Thyme and winter savory essential oils were found to attenuate biofilm formation by S. hyicus at concentrations that did not reduce bacterial growth. This may be associated with the ability of certain essential oils to inhibit quorum sensing-mediated signaling in bacteria (O’Bryan et al. 2015). Interestingly, Singh et al. (2017) recently reported that thyme oil can reduce biofilm formation and impair virulence of Xanthomonas oryzae through a decreased production of quorum sensing factors.

Among the potential strategies proposed to fight against the emergence of S. hyicus and S. aureus with antibiotic resistance, combining antimicrobial agents with essential oils may be a valuable approach. We showed synergistic interactions against penicillin-resistant S. hyicus 84-2978 and S. aureus 25923 by combining penicillin G with essential oils. This is in agreement with Palaniappan and Holley (2010) who reported that natural antimicrobials, including active ingredients of essential oils, can potentiate the effects of conventional antibiotics to which bacteria were normally resistant.

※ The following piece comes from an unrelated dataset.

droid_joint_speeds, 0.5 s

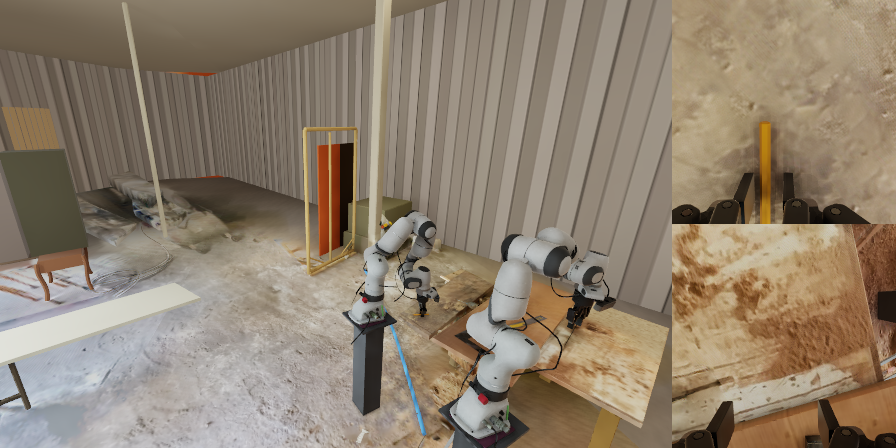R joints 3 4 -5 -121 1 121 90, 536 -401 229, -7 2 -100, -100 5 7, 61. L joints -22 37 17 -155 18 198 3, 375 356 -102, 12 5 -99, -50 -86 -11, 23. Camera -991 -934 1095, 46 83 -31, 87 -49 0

Nisin is a bacteriocin (lantibiotic class) naturally produced by Lactococcus lactis that has received GRAS (generally recognized as safe) status (Hansen 1994). It is mainly active against Gram-positive bacteria and is currently used as a food preservative specially in dairy products in more than 50 countries, including the United States of America and several countries within the European Union (Hansen 1994). In our study, synergistic interactions between essential oils and nisin were observed against penicillin-resistant S. hyicus 84-2978 (thyme and winter savory) and S. aureus 25923 (cinnamon, thyme and winter savory). Synergism between essential oils from thyme and cinnamon, and bacteriocins including nisin has been previously reported against foodborne pathogens (Turgis et al. 2012).

In summary, this study brought evidence that essential oils, more specifically those from cinnamon, thyme, and winter savory, may contribute to develop an herbal treatment against exudative epidermitis in piglets. This may reduce the incidence of the disease and decrease the use of antibiotics to treat this infection.